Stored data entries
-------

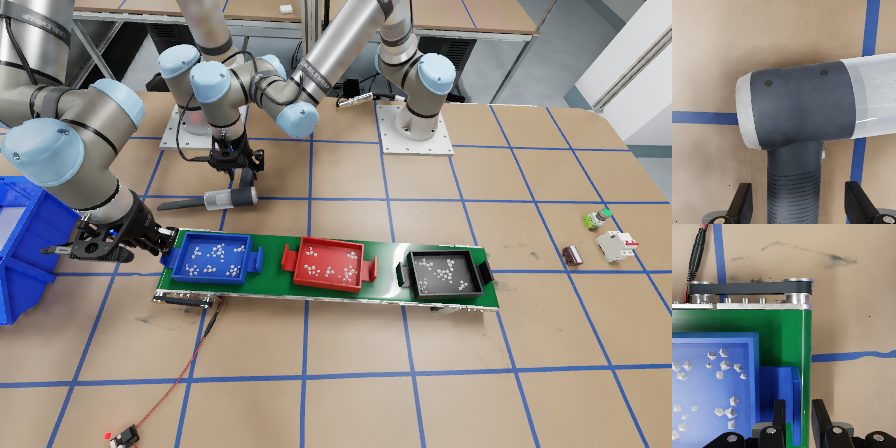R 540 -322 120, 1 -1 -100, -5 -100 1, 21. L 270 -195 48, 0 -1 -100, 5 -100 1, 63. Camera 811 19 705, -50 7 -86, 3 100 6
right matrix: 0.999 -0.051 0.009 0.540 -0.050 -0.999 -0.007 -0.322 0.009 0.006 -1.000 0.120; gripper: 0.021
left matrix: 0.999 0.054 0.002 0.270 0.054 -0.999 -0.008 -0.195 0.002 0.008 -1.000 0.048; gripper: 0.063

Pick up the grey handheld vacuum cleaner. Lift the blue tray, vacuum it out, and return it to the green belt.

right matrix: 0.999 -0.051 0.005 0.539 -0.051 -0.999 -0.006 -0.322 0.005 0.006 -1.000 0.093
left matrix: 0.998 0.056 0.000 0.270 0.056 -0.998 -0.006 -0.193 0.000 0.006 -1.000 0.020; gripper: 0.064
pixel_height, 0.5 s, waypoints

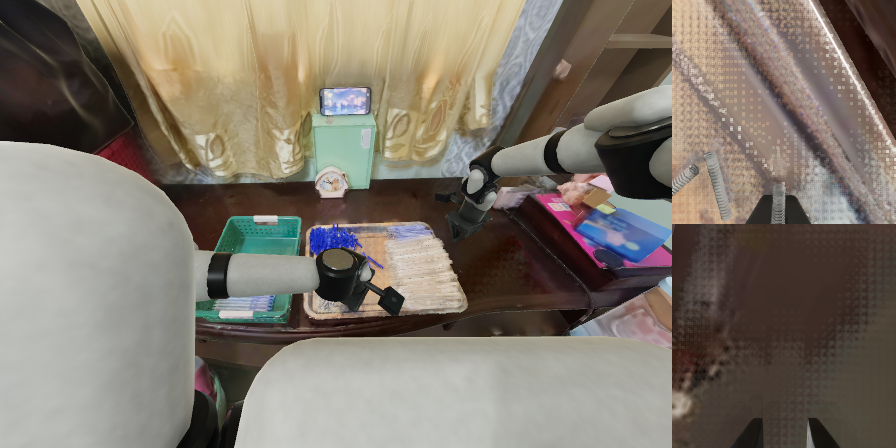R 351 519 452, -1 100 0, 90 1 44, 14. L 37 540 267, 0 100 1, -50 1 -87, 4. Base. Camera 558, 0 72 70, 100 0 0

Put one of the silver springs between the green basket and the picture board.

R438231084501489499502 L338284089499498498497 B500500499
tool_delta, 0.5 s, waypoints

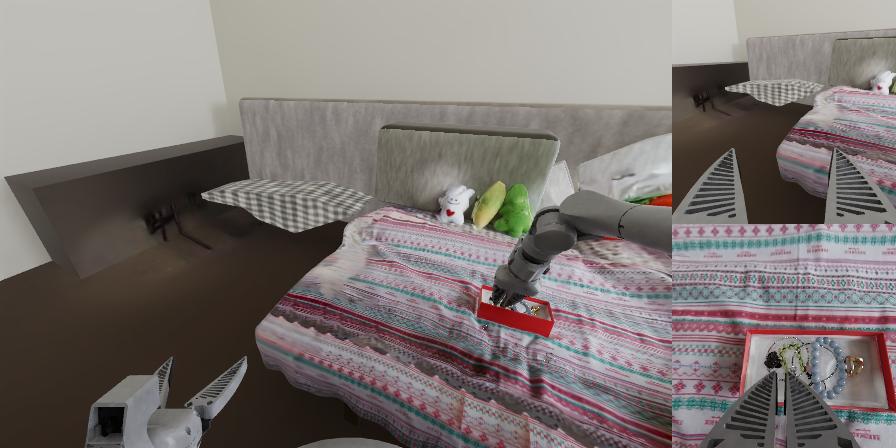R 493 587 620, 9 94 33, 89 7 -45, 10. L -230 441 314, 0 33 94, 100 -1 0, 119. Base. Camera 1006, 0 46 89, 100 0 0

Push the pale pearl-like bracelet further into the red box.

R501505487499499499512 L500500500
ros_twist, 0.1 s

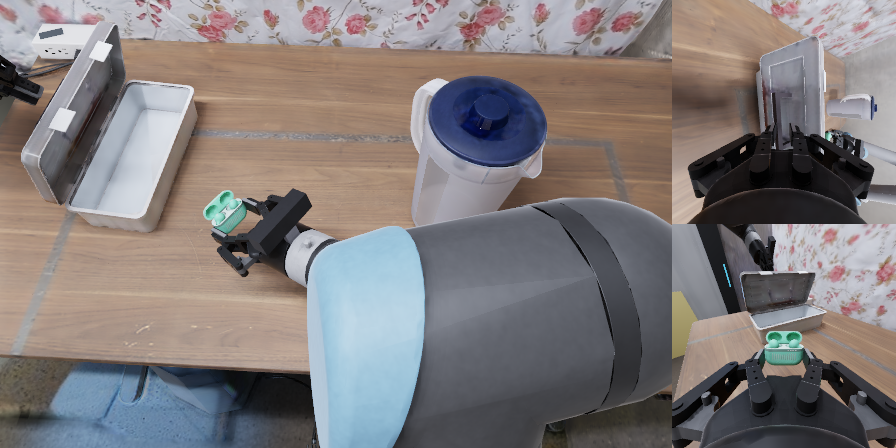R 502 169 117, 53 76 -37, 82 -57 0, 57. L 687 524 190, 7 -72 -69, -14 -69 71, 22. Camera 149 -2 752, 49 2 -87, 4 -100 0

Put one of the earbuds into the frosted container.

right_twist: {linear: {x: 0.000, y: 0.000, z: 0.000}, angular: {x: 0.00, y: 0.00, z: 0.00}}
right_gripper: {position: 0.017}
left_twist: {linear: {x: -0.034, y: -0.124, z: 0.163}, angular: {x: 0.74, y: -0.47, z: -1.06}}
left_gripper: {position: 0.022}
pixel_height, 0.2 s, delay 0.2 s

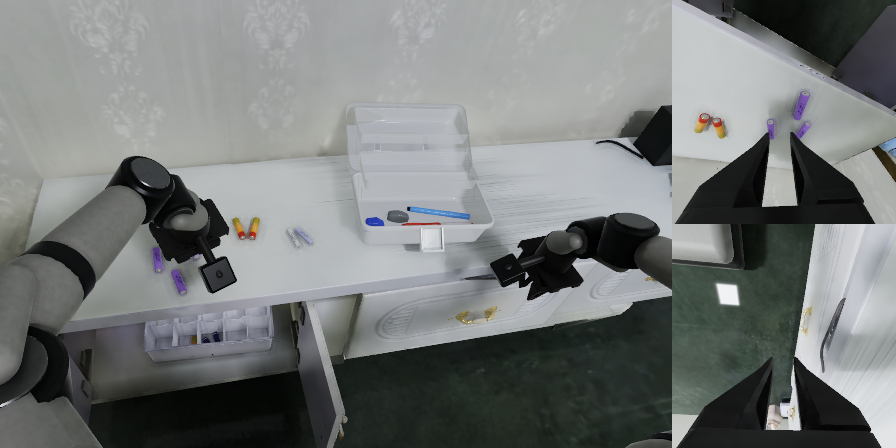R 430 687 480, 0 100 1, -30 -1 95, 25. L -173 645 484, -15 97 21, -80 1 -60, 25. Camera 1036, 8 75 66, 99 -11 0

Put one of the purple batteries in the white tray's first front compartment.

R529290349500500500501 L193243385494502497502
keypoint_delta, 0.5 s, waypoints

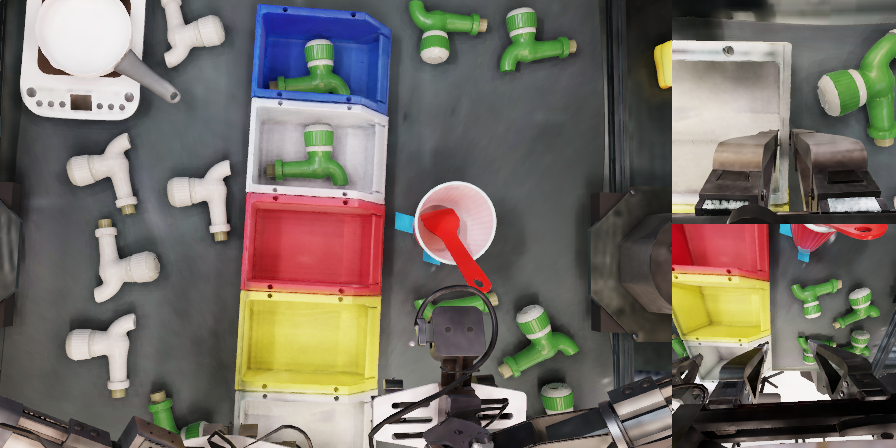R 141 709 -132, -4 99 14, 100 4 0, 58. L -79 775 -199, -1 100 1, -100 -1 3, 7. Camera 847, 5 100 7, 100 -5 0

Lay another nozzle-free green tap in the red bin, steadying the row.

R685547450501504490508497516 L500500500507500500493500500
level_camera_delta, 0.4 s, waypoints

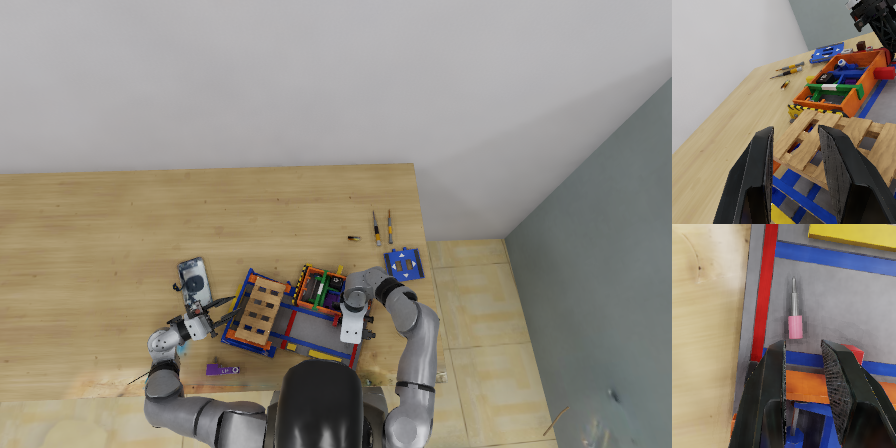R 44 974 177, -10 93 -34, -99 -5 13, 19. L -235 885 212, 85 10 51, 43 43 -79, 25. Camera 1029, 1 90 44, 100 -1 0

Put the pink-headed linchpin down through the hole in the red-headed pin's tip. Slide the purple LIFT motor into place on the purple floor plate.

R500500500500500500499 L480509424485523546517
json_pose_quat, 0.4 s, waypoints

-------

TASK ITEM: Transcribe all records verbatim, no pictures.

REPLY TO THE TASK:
R 540 -322 120, 1 -1 -100, -5 -100 1, 21. L 270 -195 48, 0 -1 -100, 5 -100 1, 63. Camera 811 19 705, -50 7 -86, 3 100 6
right matrix: 0.999 -0.051 0.009 0.540 -0.050 -0.999 -0.007 -0.322 0.009 0.006 -1.000 0.120; gripper: 0.021
left matrix: 0.999 0.054 0.002 0.270 0.054 -0.999 -0.008 -0.195 0.002 0.008 -1.000 0.048; gripper: 0.063

Pick up the grey handheld vacuum cleaner. Lift the blue tray, vacuum it out, and return it to the green belt.

right matrix: 0.999 -0.051 0.005 0.539 -0.051 -0.999 -0.006 -0.322 0.005 0.006 -1.000 0.093
left matrix: 0.998 0.056 0.000 0.270 0.056 -0.998 -0.006 -0.193 0.000 0.006 -1.000 0.020; gripper: 0.064
pixel_height, 0.5 s, waypoints

R 351 519 452, -1 100 0, 90 1 44, 14. L 37 540 267, 0 100 1, -50 1 -87, 4. Base. Camera 558, 0 72 70, 100 0 0

Put one of the silver springs between the green basket and the picture board.

R438231084501489499502 L338284089499498498497 B500500499
tool_delta, 0.5 s, waypoints

R 493 587 620, 9 94 33, 89 7 -45, 10. L -230 441 314, 0 33 94, 100 -1 0, 119. Base. Camera 1006, 0 46 89, 100 0 0

Push the pale pearl-like bracelet further into the red box.

R501505487499499499512 L500500500
ros_twist, 0.1 s

R 502 169 117, 53 76 -37, 82 -57 0, 57. L 687 524 190, 7 -72 -69, -14 -69 71, 22. Camera 149 -2 752, 49 2 -87, 4 -100 0

Put one of the earbuds into the frosted container.

right_twist: {linear: {x: 0.000, y: 0.000, z: 0.000}, angular: {x: 0.00, y: 0.00, z: 0.00}}
right_gripper: {position: 0.017}
left_twist: {linear: {x: -0.034, y: -0.124, z: 0.163}, angular: {x: 0.74, y: -0.47, z: -1.06}}
left_gripper: {position: 0.022}
pixel_height, 0.2 s, delay 0.2 s

R 430 687 480, 0 100 1, -30 -1 95, 25. L -173 645 484, -15 97 21, -80 1 -60, 25. Camera 1036, 8 75 66, 99 -11 0

Put one of the purple batteries in the white tray's first front compartment.

R529290349500500500501 L193243385494502497502
keypoint_delta, 0.5 s, waypoints

R 141 709 -132, -4 99 14, 100 4 0, 58. L -79 775 -199, -1 100 1, -100 -1 3, 7. Camera 847, 5 100 7, 100 -5 0

Lay another nozzle-free green tap in the red bin, steadying the row.

R685547450501504490508497516 L500500500507500500493500500
level_camera_delta, 0.4 s, waypoints

R 44 974 177, -10 93 -34, -99 -5 13, 19. L -235 885 212, 85 10 51, 43 43 -79, 25. Camera 1029, 1 90 44, 100 -1 0

Put the pink-headed linchpin down through the hole in the red-headed pin's tip. Slide the purple LIFT motor into place on the purple floor plate.

R500500500500500500499 L480509424485523546517
json_pose_quat, 0.4 s, waypoints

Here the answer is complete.